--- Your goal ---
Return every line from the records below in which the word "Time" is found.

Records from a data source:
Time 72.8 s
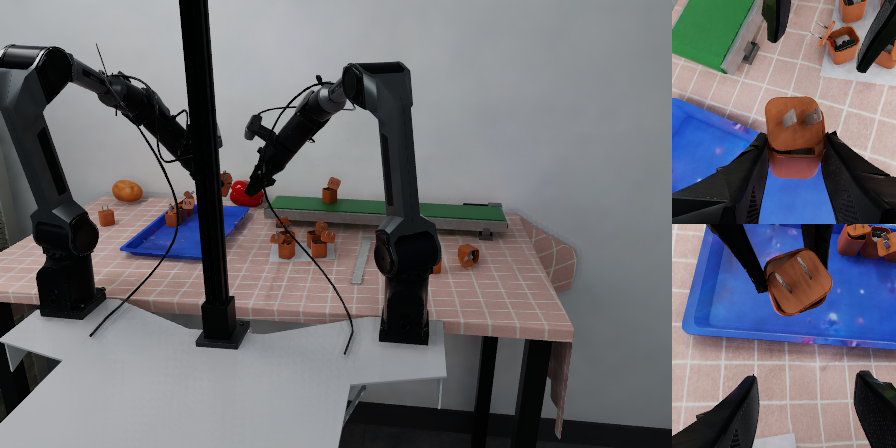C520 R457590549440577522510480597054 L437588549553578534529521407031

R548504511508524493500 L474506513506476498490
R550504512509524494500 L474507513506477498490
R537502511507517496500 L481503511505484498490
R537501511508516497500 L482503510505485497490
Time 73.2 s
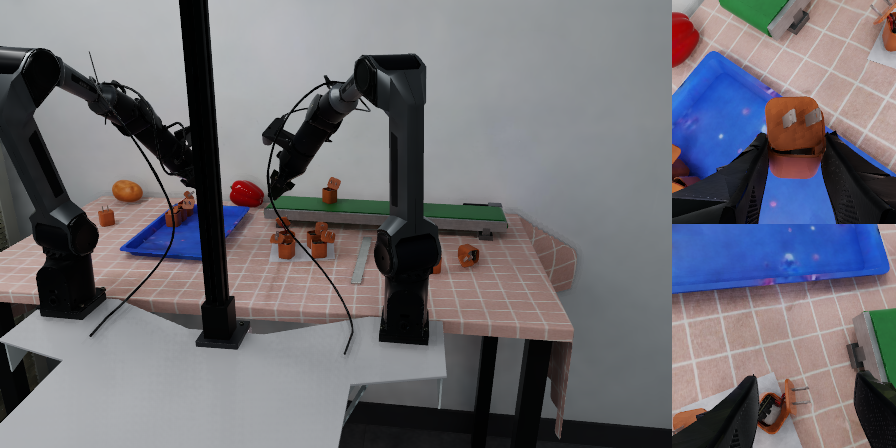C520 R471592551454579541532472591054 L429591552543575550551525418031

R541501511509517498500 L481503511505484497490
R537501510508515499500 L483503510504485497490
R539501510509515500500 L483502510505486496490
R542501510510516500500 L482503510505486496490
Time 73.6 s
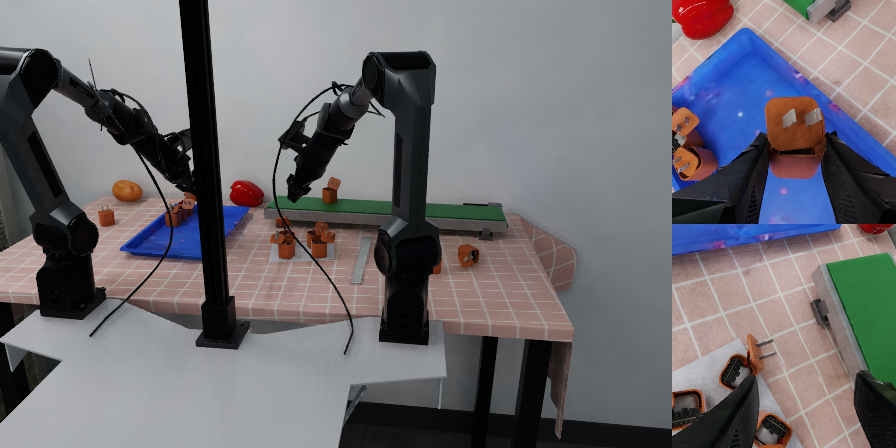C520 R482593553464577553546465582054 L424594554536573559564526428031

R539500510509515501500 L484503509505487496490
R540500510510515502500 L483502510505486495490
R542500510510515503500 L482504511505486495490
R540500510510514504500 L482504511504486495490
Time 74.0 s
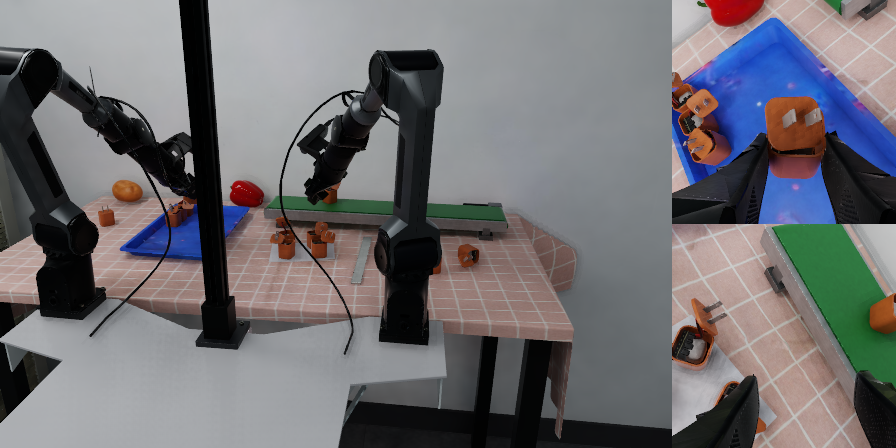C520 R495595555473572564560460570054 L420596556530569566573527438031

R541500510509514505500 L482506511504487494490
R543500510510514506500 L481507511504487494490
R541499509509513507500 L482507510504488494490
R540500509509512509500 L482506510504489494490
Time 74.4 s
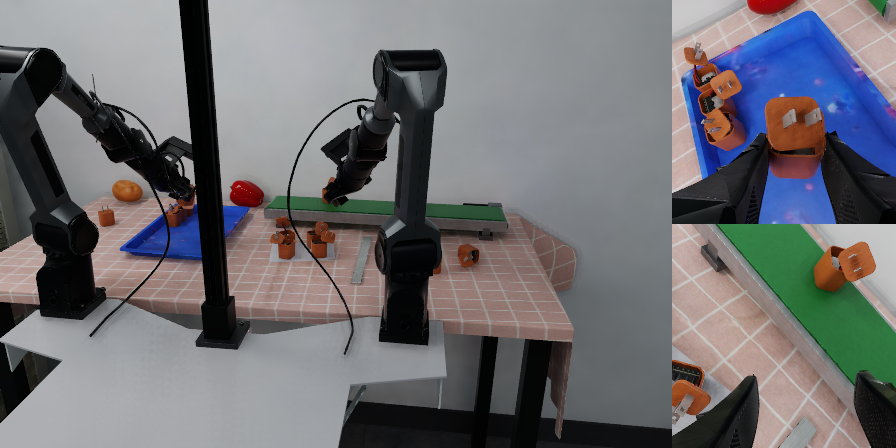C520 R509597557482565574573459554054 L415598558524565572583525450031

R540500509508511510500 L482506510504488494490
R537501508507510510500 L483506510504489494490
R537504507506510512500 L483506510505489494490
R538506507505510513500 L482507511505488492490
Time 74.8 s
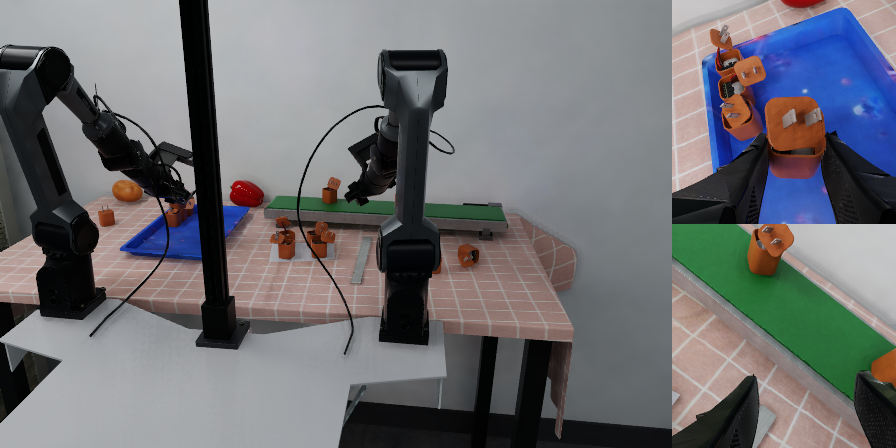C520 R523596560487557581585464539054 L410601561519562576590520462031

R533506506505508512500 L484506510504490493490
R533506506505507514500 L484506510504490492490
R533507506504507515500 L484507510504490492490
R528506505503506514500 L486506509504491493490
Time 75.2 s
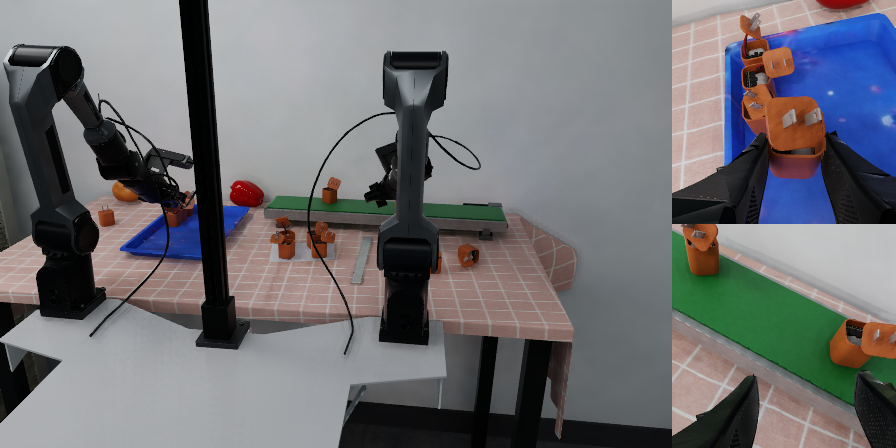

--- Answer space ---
Time 72.8 s
Time 73.2 s
Time 73.6 s
Time 74.0 s
Time 74.4 s
Time 74.8 s
Time 75.2 s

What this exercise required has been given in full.